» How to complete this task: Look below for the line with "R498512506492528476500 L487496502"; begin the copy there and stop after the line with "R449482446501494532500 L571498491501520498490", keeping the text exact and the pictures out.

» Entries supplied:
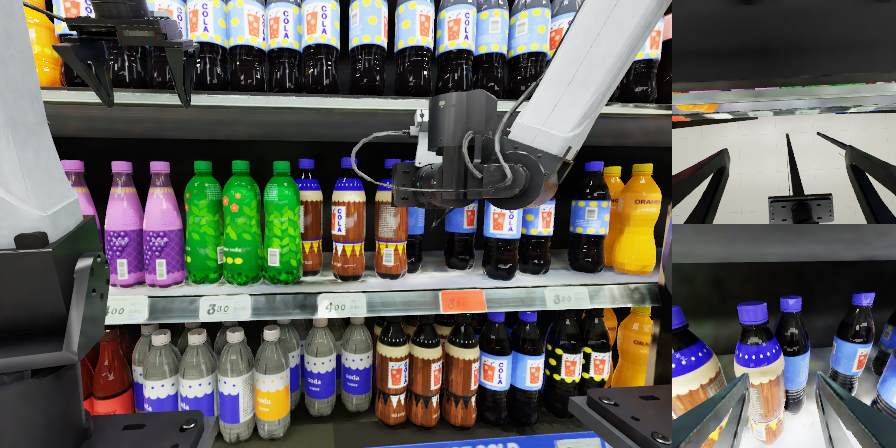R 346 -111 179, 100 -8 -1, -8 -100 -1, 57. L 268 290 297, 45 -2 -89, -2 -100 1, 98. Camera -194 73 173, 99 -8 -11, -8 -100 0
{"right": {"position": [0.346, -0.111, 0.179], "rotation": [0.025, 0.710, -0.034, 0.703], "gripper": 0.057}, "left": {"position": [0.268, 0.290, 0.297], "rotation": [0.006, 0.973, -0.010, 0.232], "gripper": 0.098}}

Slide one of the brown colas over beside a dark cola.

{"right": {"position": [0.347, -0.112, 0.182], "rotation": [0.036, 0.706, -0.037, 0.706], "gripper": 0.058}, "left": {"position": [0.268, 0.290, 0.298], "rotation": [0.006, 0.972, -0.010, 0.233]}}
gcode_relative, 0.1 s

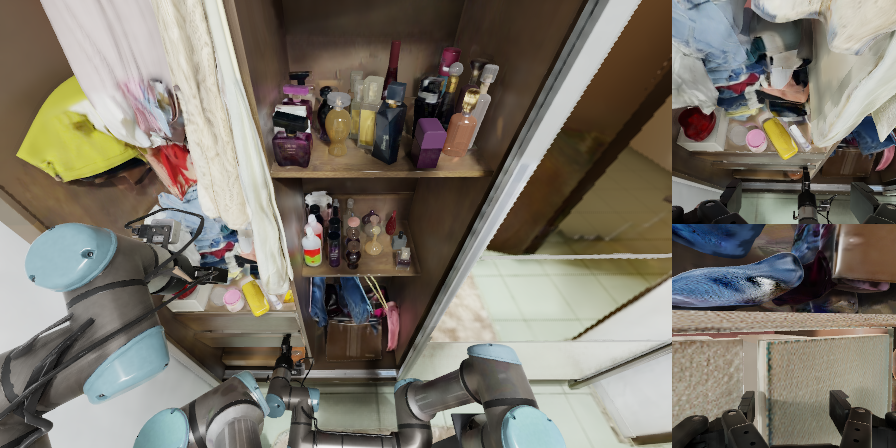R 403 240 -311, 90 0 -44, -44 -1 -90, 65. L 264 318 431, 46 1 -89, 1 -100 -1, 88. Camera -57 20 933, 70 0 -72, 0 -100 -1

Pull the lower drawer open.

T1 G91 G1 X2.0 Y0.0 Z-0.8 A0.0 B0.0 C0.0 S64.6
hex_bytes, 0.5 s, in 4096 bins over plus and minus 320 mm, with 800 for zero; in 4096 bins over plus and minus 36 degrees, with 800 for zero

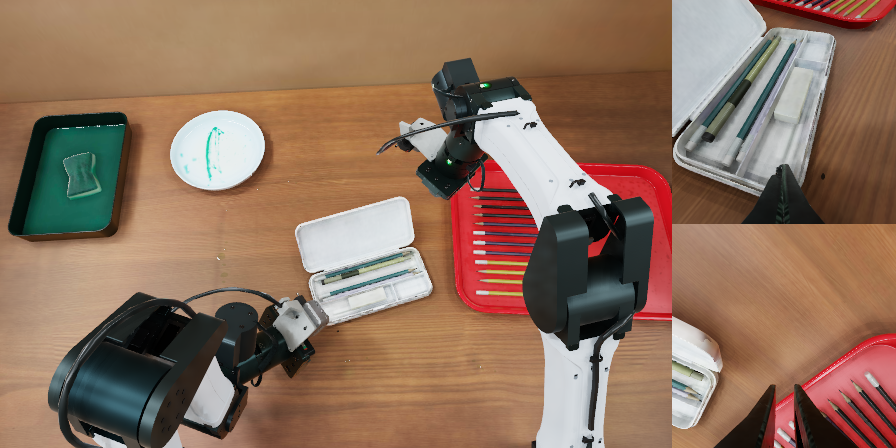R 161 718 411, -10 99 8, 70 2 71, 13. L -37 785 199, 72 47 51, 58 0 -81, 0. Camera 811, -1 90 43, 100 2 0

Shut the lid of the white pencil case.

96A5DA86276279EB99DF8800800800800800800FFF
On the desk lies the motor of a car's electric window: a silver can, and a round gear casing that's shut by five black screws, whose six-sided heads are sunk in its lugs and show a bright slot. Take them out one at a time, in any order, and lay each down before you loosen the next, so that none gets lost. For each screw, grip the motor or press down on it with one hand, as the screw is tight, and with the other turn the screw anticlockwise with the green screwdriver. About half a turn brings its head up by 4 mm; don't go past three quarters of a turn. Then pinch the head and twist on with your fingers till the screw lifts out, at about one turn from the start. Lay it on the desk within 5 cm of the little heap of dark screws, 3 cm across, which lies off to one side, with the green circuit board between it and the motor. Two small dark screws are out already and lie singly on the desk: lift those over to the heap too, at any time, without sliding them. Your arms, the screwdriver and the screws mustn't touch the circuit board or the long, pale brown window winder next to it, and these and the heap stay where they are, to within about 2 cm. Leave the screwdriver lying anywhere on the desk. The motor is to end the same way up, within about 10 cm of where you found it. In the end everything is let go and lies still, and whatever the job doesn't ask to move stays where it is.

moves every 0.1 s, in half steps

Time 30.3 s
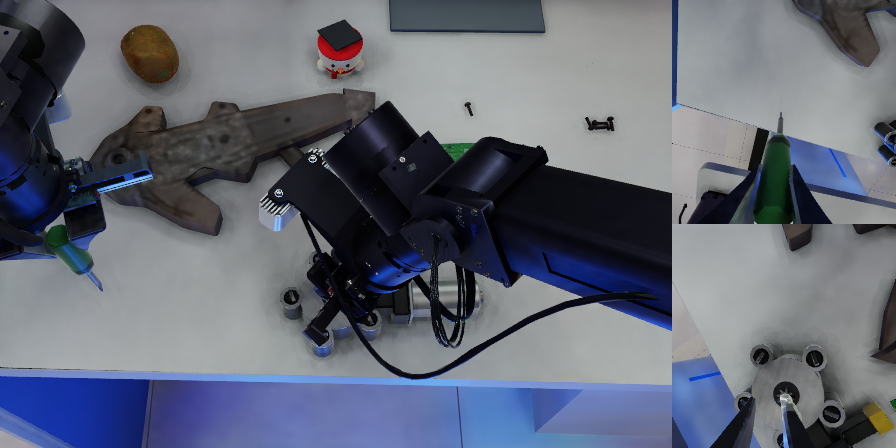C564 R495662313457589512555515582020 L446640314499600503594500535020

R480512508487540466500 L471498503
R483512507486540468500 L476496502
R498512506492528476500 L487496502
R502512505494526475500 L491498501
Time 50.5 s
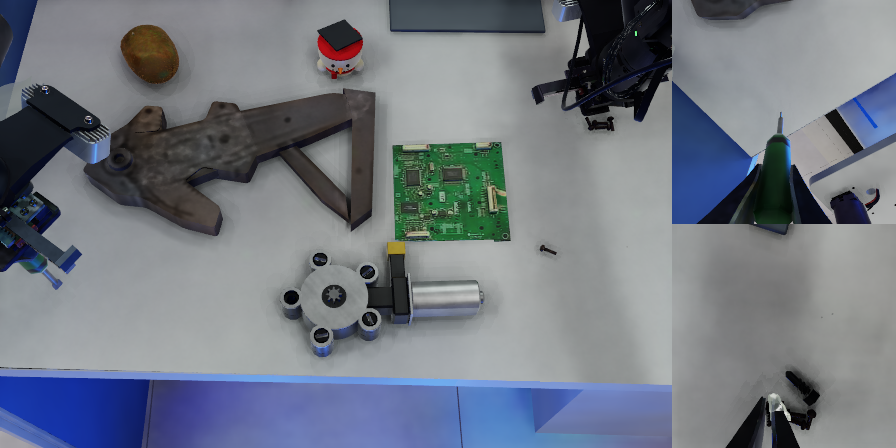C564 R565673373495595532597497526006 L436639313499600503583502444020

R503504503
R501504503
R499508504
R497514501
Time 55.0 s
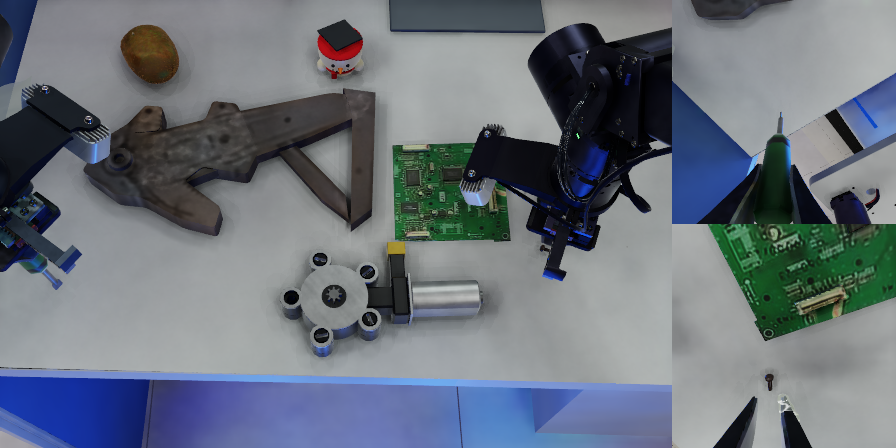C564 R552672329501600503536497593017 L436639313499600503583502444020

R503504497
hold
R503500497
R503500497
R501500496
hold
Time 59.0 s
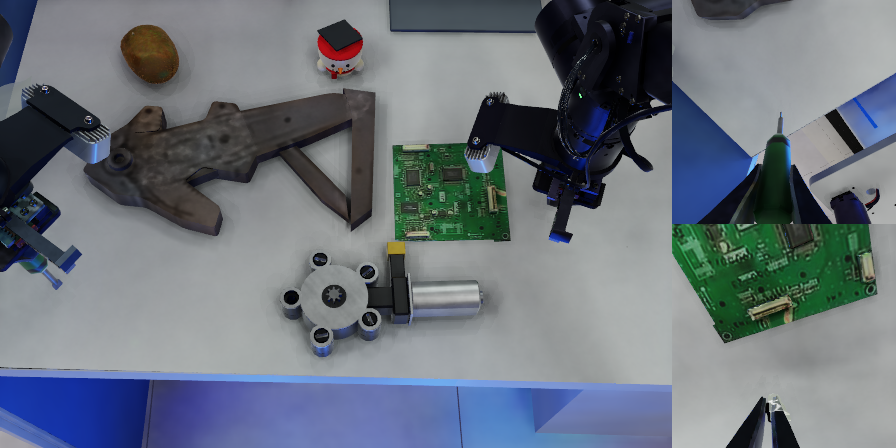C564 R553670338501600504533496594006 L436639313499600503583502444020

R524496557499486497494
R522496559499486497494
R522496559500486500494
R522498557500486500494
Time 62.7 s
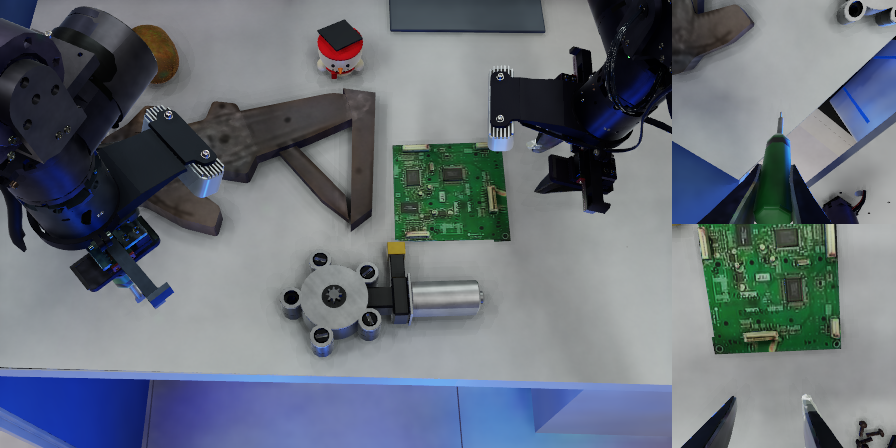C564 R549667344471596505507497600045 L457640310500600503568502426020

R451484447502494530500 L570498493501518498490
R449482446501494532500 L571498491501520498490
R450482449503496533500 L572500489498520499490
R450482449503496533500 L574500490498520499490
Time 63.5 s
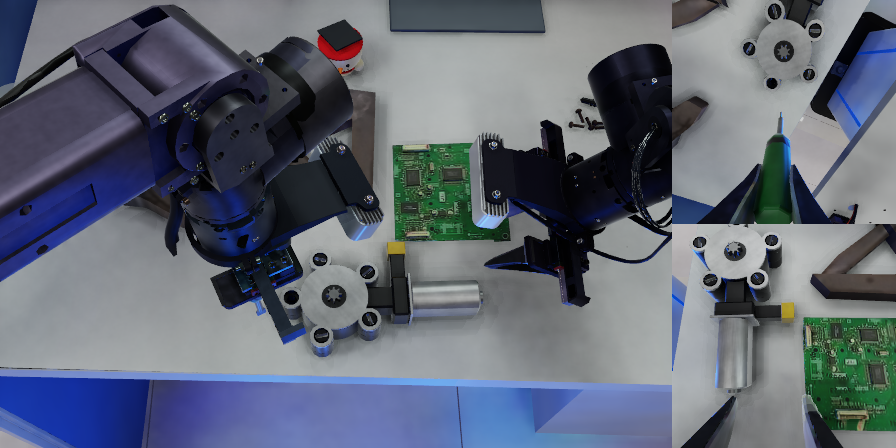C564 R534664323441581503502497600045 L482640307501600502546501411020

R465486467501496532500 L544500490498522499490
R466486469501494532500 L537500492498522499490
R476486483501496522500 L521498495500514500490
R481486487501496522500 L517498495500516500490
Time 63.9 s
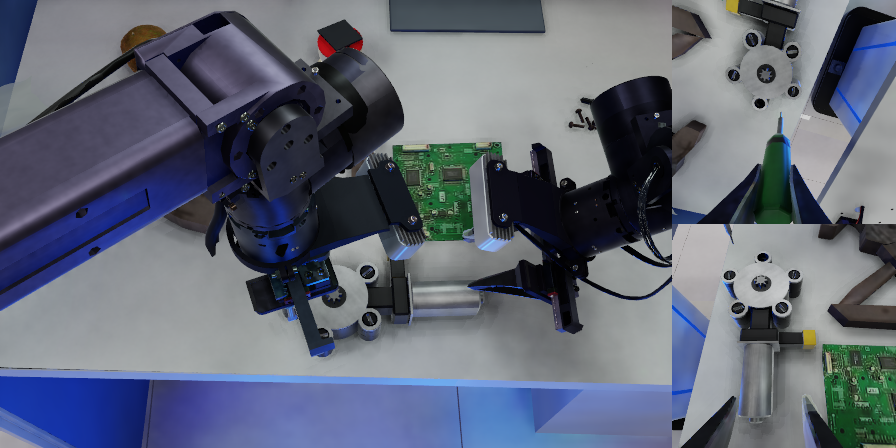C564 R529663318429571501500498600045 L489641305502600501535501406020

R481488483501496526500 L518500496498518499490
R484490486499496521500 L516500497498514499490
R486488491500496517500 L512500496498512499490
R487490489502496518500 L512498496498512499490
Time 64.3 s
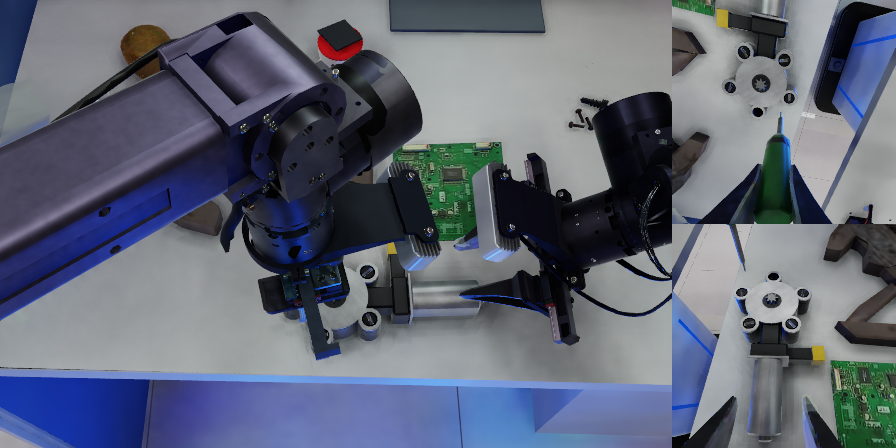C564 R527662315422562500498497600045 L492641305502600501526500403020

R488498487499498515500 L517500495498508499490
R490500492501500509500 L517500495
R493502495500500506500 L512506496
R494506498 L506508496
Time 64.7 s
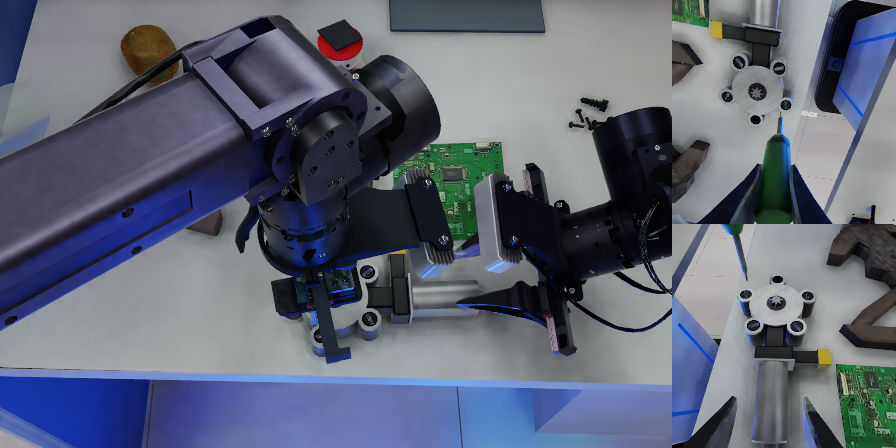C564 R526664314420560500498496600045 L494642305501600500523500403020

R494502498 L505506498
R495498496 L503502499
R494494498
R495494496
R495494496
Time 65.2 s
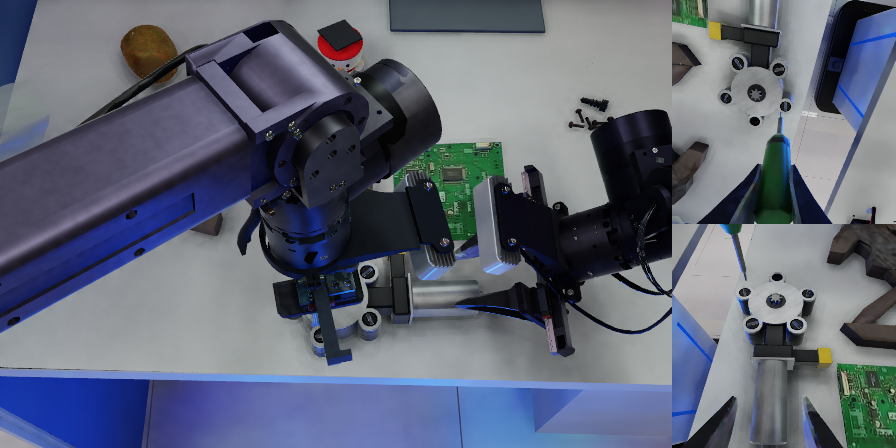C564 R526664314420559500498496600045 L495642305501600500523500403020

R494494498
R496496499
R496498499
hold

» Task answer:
R498512506492528476500 L487496502
R502512505494526475500 L491498501
Time 50.5 s
C564 R565673373495595532597497526006 L436639313499600503583502444020

R503504503
R501504503
R499508504
R497514501
Time 55.0 s
C564 R552672329501600503536497593017 L436639313499600503583502444020

R503504497
hold
R503500497
R503500497
R501500496
hold
Time 59.0 s
C564 R553670338501600504533496594006 L436639313499600503583502444020

R524496557499486497494
R522496559499486497494
R522496559500486500494
R522498557500486500494
Time 62.7 s
C564 R549667344471596505507497600045 L457640310500600503568502426020

R451484447502494530500 L570498493501518498490
R449482446501494532500 L571498491501520498490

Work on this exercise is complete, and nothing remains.